THE STORY OF THE EX-MEDIUM
I am Professor Vango, trance, test, business, materialisin’, sympathetic, harmonic, inspirational, and developin’ medium, and independent slate-writer. Before I withdrew from the profession, them as I had comforted and reunited said that I was by far the best in existence. My tests was of the sort that gives satisfaction and convinces even the most sceptical. My front parlor was thronged every Sunday and Tuesday evenin’ with ladies, the most genteel and elegant, and gentlemen.
When I really learned my powers, I was a palm and card reader. Madame August, the psychic card-reader and Reno Seeress, give me the advice that put me in communication. She done it after a joint readin’ we give for the benefit of the Astral Seers’ Protective Union.
“Vango,” she says—I was usin’ the name “Vango” already; it struck me as real tasty—“Vango,” she says, “you’re wastin’ your talents. These is the days when men speak by inspiration. You got genius; but you ain’t no palmist.”
“Why ain’t I?” I says, knowin’ all the time that they was somethin’ wrong; “don’t I talk as good as any?”
“You’re a genius,” says she, “and you lead where others follow; your idea of tellin’ every woman that she can write stories if she tries is one of the best ever conceived, but if you don’t mind me sayin’ it, as one professional to another, it’s your face that’s wrong.”
“My face?” says I.
“Your face and your hands and your shape and the balance of your physicality,” says she. “They want big eyes—brown is best, but blue will do—and lots of looks and easy love-makin’ ways that you can hang a past to, and I’m frank to say that you ain’t got ’em. You have got platform talents, and you’ll be a phenomena where you can’t get near enough to ’em to hold hands. Test seances is the future of this business. Take a few developin’ sittin’s and you’ll see.”

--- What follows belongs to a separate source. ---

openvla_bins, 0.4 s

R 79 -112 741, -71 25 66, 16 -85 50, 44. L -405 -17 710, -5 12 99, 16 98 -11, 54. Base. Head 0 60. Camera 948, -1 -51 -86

For the time, disappointment and chagrin overcome me. Often and often since, I have said that sorrow is a means of development for a party. That’s where I learnt it. Next year I was holdin’ test seances in my own room and makin’ spirit photographs with my pardner for ample renumeration. Of course, I made my mistakes, but I can assert without fear of successful contradiction that I brought true communication as often as any of ’em.
Once I sized up a woman that wore black before I had asked the usual questions—which is a risky thing to do, and no medium that values a reputation will attempt it—and told her about her husband that had passed out and give a message, and she led me on and wrote me up for them very papers that I was advertisin’ in and almost ruined my prospecks. You get such scoffers all the time, only later on you learn to look out and give ’em rebukes from the spirits. It ain’t no use tryin’ to get ahead of us, as I used to tell the people at my seances that thought I was a collusion, because they’ve only got theirselves; but we’ve got ourselves and the spirits besides.